O post é grande, mas (acredito) necessário. Fortaleza viveu, em 3 de janeiro de 2012, um dia de fragilidade e medo. Uma boataria sobre arrastões alimentada pelo pânico da violência fez com que a cidade parasse. Não que inexistissem assaltos, bandidos, a falta de ordem, mas o clima de guerra civil era injustificado. Pensei que o terror é, sem dúvida, o maior obstáculo à liberdade. Os regimes de exceção surgiram, na história, motivados pelo medo, um medo quase sempre associado à ignorância. Lembrei-me de um romance fantástico que li há algum tempo que pode ser útil para essa reflexão, do escritor sul-africano J. M. Coetzee, ganhador do prêmio Nobel de literatura em 2003. A obra chama À Espera dos Bárbaros.
O personagem principal, o magistrado de uma pequena cidade pacífica, enfrenta a violência do Estado no enfrentamento do que seria uma “sedição” de bárbaros nômades, habitantes de uma montanha próxima. Em nome da paz, o coronel Joll e os seus subordinados subvertem a organização social, limitam direitos, expoliam, reduzem pessoas à indignidade, argumentando que a proteção contra os bárbaros assim o exige. Os bárbaros, na História, são como o medo: uma ideia não personificada. Literatura de alto nível para fazer pensar.
“Tem havido choques com patrulhas da fronteira. As tribos bárbaras estão se armando, dizem os rumores; o Império devia tomar medidas de precaução, porque certamente vai haver guerra.

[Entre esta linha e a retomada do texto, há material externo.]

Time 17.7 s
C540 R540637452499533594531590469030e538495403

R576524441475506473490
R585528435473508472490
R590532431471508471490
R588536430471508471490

Dessa inquietação eu mesmo não vi nada. Em particular observei que uma vez em cada geração, sem falhar nunca, há um episódio de histeria ligado aos bárbaros. Não existe mulher que viva perto da fronteira que não tenha sonhado com uma escura mão bárbara saindo de sob a cama para agarrar seu tornozelo, não existe um homem que não se assuste com visões dos bárbaros farreando em sua casa, quebrando os pratos, tocando fogo nas cortinas, estuprando suas filhas. Esses sonhos são consequência de muito ócio. Mostre-me um exército de bárbaros que então eu acredito”.